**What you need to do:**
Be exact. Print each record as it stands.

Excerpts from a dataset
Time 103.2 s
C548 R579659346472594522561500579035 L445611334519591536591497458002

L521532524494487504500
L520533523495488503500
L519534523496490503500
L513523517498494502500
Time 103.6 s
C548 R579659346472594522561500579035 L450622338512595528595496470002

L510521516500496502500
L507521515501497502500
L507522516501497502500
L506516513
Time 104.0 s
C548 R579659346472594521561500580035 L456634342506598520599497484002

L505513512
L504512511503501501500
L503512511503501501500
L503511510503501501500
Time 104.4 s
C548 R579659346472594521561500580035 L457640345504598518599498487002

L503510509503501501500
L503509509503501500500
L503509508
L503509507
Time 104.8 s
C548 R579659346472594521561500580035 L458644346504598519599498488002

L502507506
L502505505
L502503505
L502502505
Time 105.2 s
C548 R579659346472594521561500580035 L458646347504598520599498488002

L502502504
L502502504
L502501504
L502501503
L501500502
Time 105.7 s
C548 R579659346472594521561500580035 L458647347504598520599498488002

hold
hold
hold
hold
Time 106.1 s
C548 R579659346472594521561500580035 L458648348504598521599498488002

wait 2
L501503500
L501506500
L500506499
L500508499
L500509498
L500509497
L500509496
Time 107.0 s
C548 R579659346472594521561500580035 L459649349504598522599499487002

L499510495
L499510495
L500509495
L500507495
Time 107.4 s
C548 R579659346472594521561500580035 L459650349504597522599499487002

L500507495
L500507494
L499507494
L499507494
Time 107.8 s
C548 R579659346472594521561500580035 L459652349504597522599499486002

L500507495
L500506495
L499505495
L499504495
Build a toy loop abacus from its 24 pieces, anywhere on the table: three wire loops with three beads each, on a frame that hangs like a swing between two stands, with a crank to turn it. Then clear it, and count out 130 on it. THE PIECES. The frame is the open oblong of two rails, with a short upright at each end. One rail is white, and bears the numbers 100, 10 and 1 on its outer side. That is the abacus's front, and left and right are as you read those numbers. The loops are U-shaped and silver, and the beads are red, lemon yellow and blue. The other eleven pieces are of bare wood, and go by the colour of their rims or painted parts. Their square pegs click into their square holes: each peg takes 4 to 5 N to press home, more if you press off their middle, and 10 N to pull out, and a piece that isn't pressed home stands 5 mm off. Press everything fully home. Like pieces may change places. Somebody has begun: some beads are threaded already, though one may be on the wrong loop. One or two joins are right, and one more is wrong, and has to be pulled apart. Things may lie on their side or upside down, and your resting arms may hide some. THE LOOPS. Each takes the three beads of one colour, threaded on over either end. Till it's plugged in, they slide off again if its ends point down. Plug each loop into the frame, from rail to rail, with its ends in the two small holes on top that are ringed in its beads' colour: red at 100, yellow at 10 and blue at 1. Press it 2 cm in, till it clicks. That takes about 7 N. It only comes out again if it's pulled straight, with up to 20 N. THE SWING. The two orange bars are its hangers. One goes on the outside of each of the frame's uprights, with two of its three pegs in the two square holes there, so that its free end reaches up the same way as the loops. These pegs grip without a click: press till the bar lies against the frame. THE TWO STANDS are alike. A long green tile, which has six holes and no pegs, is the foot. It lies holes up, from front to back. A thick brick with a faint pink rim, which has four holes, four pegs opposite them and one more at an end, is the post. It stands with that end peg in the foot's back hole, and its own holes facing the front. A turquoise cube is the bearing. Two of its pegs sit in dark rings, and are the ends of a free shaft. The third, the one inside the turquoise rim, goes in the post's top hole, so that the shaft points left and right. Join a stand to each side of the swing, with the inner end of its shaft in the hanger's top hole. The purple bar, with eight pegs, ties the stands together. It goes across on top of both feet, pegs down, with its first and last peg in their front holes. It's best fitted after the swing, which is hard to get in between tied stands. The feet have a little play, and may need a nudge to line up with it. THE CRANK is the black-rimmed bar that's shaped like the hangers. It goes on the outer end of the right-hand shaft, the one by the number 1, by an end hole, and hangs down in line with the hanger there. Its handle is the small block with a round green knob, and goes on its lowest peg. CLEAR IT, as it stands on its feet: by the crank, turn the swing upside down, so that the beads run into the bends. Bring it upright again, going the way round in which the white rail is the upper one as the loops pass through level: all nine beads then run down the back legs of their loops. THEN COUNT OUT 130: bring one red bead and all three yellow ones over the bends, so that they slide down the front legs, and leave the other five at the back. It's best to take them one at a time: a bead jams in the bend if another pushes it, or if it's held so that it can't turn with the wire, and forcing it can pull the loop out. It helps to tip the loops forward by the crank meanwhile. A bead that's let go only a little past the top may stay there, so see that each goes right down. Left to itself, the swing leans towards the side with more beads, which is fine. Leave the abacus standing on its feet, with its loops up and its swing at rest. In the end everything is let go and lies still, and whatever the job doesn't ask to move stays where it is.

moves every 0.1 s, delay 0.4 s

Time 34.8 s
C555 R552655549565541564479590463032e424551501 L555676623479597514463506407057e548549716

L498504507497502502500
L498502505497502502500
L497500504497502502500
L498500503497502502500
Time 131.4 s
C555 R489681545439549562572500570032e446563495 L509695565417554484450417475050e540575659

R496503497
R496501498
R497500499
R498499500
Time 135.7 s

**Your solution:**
Time 103.2 s
C548 R579659346472594522561500579035 L445611334519591536591497458002

L521532524494487504500
L520533523495488503500
L519534523496490503500
L513523517498494502500
Time 103.6 s
C548 R579659346472594522561500579035 L450622338512595528595496470002

L510521516500496502500
L507521515501497502500
L507522516501497502500
L506516513
Time 104.0 s
C548 R579659346472594521561500580035 L456634342506598520599497484002

L505513512
L504512511503501501500
L503512511503501501500
L503511510503501501500
Time 104.4 s
C548 R579659346472594521561500580035 L457640345504598518599498487002

L503510509503501501500
L503509509503501500500
L503509508
L503509507
Time 104.8 s
C548 R579659346472594521561500580035 L458644346504598519599498488002

L502507506
L502505505
L502503505
L502502505
Time 105.2 s
C548 R579659346472594521561500580035 L458646347504598520599498488002

L502502504
L502502504
L502501504
L502501503
L501500502
Time 105.7 s
C548 R579659346472594521561500580035 L458647347504598520599498488002

hold
hold
hold
hold
Time 106.1 s
C548 R579659346472594521561500580035 L458648348504598521599498488002

wait 2
L501503500
L501506500
L500506499
L500508499
L500509498
L500509497
L500509496
Time 107.0 s
C548 R579659346472594521561500580035 L459649349504598522599499487002

L499510495
L499510495
L500509495
L500507495
Time 107.4 s
C548 R579659346472594521561500580035 L459650349504597522599499487002

L500507495
L500507494
L499507494
L499507494
Time 107.8 s
C548 R579659346472594521561500580035 L459652349504597522599499486002

L500507495
L500506495
L499505495
L499504495
Build a toy loop abacus from its 24 pieces, anywhere on the table: three wire loops with three beads each, on a frame that hangs like a swing between two stands, with a crank to turn it. Then clear it, and count out 130 on it. THE PIECES. The frame is the open oblong of two rails, with a short upright at each end. One rail is white, and bears the numbers 100, 10 and 1 on its outer side. That is the abacus's front, and left and right are as you read those numbers. The loops are U-shaped and silver, and the beads are red, lemon yellow and blue. The other eleven pieces are of bare wood, and go by the colour of their rims or painted parts. Their square pegs click into their square holes: each peg takes 4 to 5 N to press home, more if you press off their middle, and 10 N to pull out, and a piece that isn't pressed home stands 5 mm off. Press everything fully home. Like pieces may change places. Somebody has begun: some beads are threaded already, though one may be on the wrong loop. One or two joins are right, and one more is wrong, and has to be pulled apart. Things may lie on their side or upside down, and your resting arms may hide some. THE LOOPS. Each takes the three beads of one colour, threaded on over either end. Till it's plugged in, they slide off again if its ends point down. Plug each loop into the frame, from rail to rail, with its ends in the two small holes on top that are ringed in its beads' colour: red at 100, yellow at 10 and blue at 1. Press it 2 cm in, till it clicks. That takes about 7 N. It only comes out again if it's pulled straight, with up to 20 N. THE SWING. The two orange bars are its hangers. One goes on the outside of each of the frame's uprights, with two of its three pegs in the two square holes there, so that its free end reaches up the same way as the loops. These pegs grip without a click: press till the bar lies against the frame. THE TWO STANDS are alike. A long green tile, which has six holes and no pegs, is the foot. It lies holes up, from front to back. A thick brick with a faint pink rim, which has four holes, four pegs opposite them and one more at an end, is the post. It stands with that end peg in the foot's back hole, and its own holes facing the front. A turquoise cube is the bearing. Two of its pegs sit in dark rings, and are the ends of a free shaft. The third, the one inside the turquoise rim, goes in the post's top hole, so that the shaft points left and right. Join a stand to each side of the swing, with the inner end of its shaft in the hanger's top hole. The purple bar, with eight pegs, ties the stands together. It goes across on top of both feet, pegs down, with its first and last peg in their front holes. It's best fitted after the swing, which is hard to get in between tied stands. The feet have a little play, and may need a nudge to line up with it. THE CRANK is the black-rimmed bar that's shaped like the hangers. It goes on the outer end of the right-hand shaft, the one by the number 1, by an end hole, and hangs down in line with the hanger there. Its handle is the small block with a round green knob, and goes on its lowest peg. CLEAR IT, as it stands on its feet: by the crank, turn the swing upside down, so that the beads run into the bends. Bring it upright again, going the way round in which the white rail is the upper one as the loops pass through level: all nine beads then run down the back legs of their loops. THEN COUNT OUT 130: bring one red bead and all three yellow ones over the bends, so that they slide down the front legs, and leave the other five at the back. It's best to take them one at a time: a bead jams in the bend if another pushes it, or if it's held so that it can't turn with the wire, and forcing it can pull the loop out. It helps to tip the loops forward by the crank meanwhile. A bead that's let go only a little past the top may stay there, so see that each goes right down. Left to itself, the swing leans towards the side with more beads, which is fine. Leave the abacus standing on its feet, with its loops up and its swing at rest. In the end everything is let go and lies still, and whatever the job doesn't ask to move stays where it is.

moves every 0.1 s, delay 0.4 s

Time 34.8 s
C555 R552655549565541564479590463032e424551501 L555676623479597514463506407057e548549716

L498504507497502502500
L498502505497502502500
L497500504497502502500
L498500503497502502500
Time 131.4 s
C555 R489681545439549562572500570032e446563495 L509695565417554484450417475050e540575659

R496503497
R496501498
R497500499
R498499500
Time 135.7 s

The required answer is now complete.